Under Connecticut law, however, “the statute [of limitations] begins to run when the plaintiff discovers some form of actionable harm, not the fullest manifestation thereof.” Lambert v. Stovell, 205 Conn. 1, 529 A.2d 710, 713 (1987) (emphasis in original); see Barnes v. Schlein, 192 Conn. 732, 473 A.2d 1221, 1224 n. 7 (1984) (“Although an expert opinion may lead to discovery of an ‘actionable harm[,]’ ... it does not follow that a plaintiff cannot reasonably discover an injury absent verification by a qualified expert.” (citation omitted)).
Therefore, as Gnazzo’s responses to the questionnaire indicate, she suspected “sometime in 1981” that the IUD had caused her harm because she had been experiencing trouble becoming pregnant and had “started hearing [and] reading about how damaging IUD’s could be ... [and had] figured that was [the] problem....” Thus, by her own admission, Gnazzo had recognized, or should have recognized, the critical link between her injury and the defendants causal connection to it. In other words she had “discover[ed] or should have discovered] through the exercise of reasonable care, that ... she ha[d] been injured and that [Searle’s] conduct caused such injury.” Champagne, 562 A.2d at 1107. However, as Gnazzo acknowledged in the questionnaire, she did not pursue the “issue” at the time because of her marital problems. Thus, even when viewed in the light most favorable to Gnaz-zo, the non-moving party, we are constrained to find that she knew by 1981 that she had “some form of actionable harm.” Lambert, 529 A.2d at 713. Consequently, by the time she commenced her action in 1990, Gnazzo was time-barred by the Connecticut statute of limitations.

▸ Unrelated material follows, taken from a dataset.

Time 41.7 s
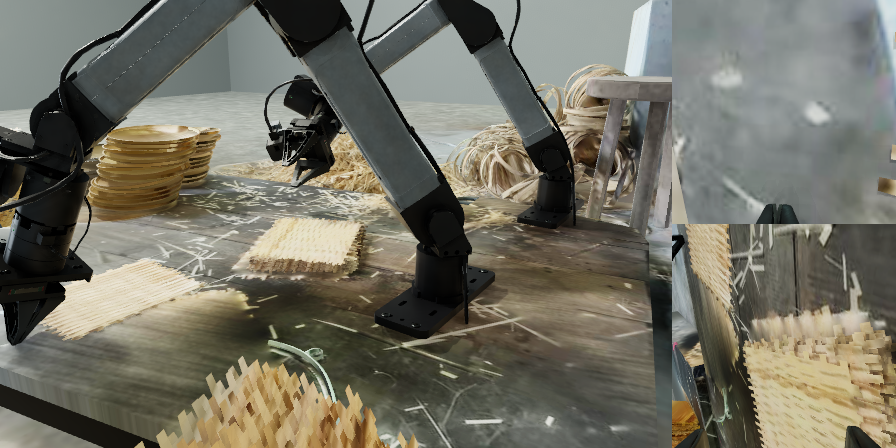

[139]*139Since we have determined that Gnazzo’s cause of action commenced in 1981, we need not address Searle’s additional contention that Gnazzo’s awareness in 1975 of her PID and her purported knowledge of its causal connection to the IUD commenced the running of the Connecticut statute of limitations at that time.

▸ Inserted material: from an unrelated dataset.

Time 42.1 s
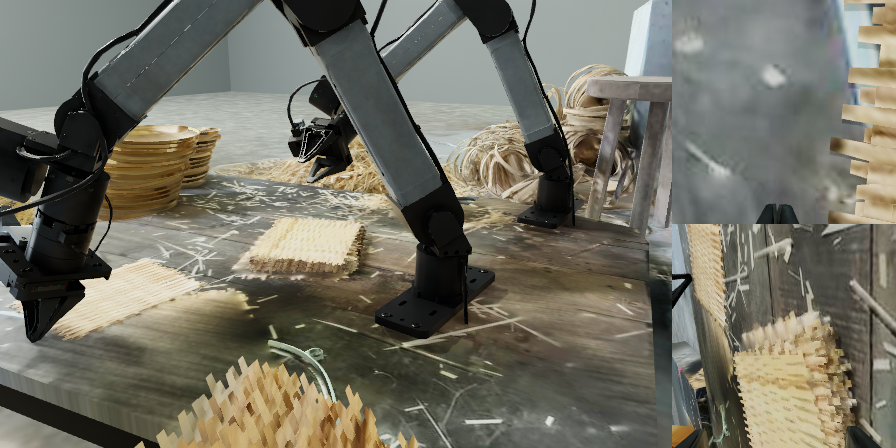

We are sympathetic to Gnazzo’s situation and mindful that the “unavoidable result we reach in this case is harsh.” Burns v. Hartford Hospital, 192 Conn. 451, 472 A.2d 1257, 1261 (1984). Nevertheless, we are equally aware that “it is within the [Connecticut] General Assembly’s constitutional authority to decide when claims for injury are to be brought.... Where a plaintiff has failed to comply with this requirement, a court may not entertain the suit.” Id.
CONCLUSION
The judgment of the district court is affirmed.